In light of the above conclusion, we also need not address the Angel-hearts’ claim on their cross-appeal that the trial court abused its discretion in determining the amount of the fees.

Disposition

The order is reversed. The parties are to bear their own costs on appeal.

Woods (Fred), J., concurred.

Code of Civil Procedure section 1021.5 provides in pertinent part: “Upon motion, a court may award attorney’s fees to a successful party against one or more opposing parties in any action which has resulted in the enforcement of an important right affecting the public interest if: (a) a significant benefit, whether pecuniary or nonpecuniary, has been conferred on the general public or a large class of persons, (b) the necessity and financial burden of private enforcement are such as to make the award appropriate, and (c) such fees should not in the interest of justice be paid out of the recovery, if any.”
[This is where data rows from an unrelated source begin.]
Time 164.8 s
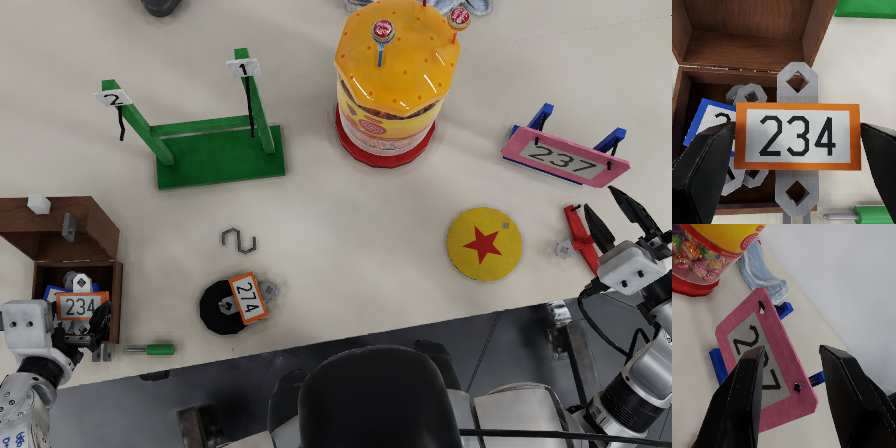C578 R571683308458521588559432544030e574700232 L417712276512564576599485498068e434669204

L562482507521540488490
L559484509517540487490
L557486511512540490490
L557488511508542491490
The order, which appeared on a form similar to a clerk’s minute order form, also stated: “Counsel for plaintiff has submitted an incredible accumulation of attorney hours in their application for fees. Attorneys of their asserted competence and experience could and should have been able to produce the work product reflected in the file in substantially less than the 441.75 attorney hours. Even with attendant activities before the board, etc., 150 hours would *466be generous. That determination is supported by the same showing [of] expertise presented by counsel to justify their hourly rate. Nor is there any basis for the application of any multiplier. [1] There is a threshold showing that [plaintiffs have] enforced an important right affecting the public interest. However, at this juncture it can be said only that it benefits anyone seeking childcare in the City of Burbank. There is no showing that any other city has failed to comply with the statutory scheme without whatever encouragement which might inure from these proceedings. Here, the ‘public’ is limited—comprised of the residents of Burbank.”

The order is appealable. (Citizens Against Rent Control v. City of Berkeley (1986) 181 Cal.App.3d 213, 223 [226 Cal.Rptr. 265].)
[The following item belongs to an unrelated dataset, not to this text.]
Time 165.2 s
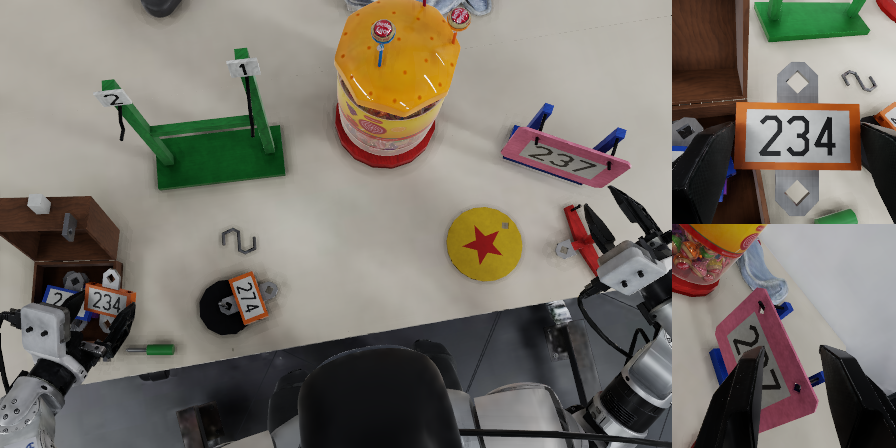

Angelhearts filed a motion to take additional evidence, or in the alternative to take judicial notice, and petition for rehearing based on supplemented record. Inasmuch as we have denied the motion and petition, the “additional evidence” is not properly before us. For this reason, *470we need not address arguments in the dissent which are premised on the “additional evidence.”
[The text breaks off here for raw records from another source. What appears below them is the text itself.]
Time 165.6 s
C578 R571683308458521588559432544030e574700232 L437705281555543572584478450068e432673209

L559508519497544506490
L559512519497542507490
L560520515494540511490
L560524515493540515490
However, it is not true, as asserted in the dissent, that Angelhearts had no reason to address the “significant benefit” issue until the majority opinion was filed. Angelhearts not only had an opportunity to present evidence on the issue to the trial court, but they had the burden of proof on that issue below.

Even were we to deem the declarations submitted by Angelhearts to be part of our record, we would reach the same result on this appeal. The declarations fail to establish that it was the trial court’s Angelheart decision, as opposed to the clear statutory mandates, or other factors, that caused some local governments to conform their regulations to state law. The declarations also fail to establish that a large class of persons has been affected by the Angelheart decision. Other than in the case of the Angelhearts themselves, there is no evidence that local governments have actually enforced invalid provisions of their ordinances against large family day-care providers. There is no evidence a municipality relied upon such provisions to deny or condition a permit to any other provider.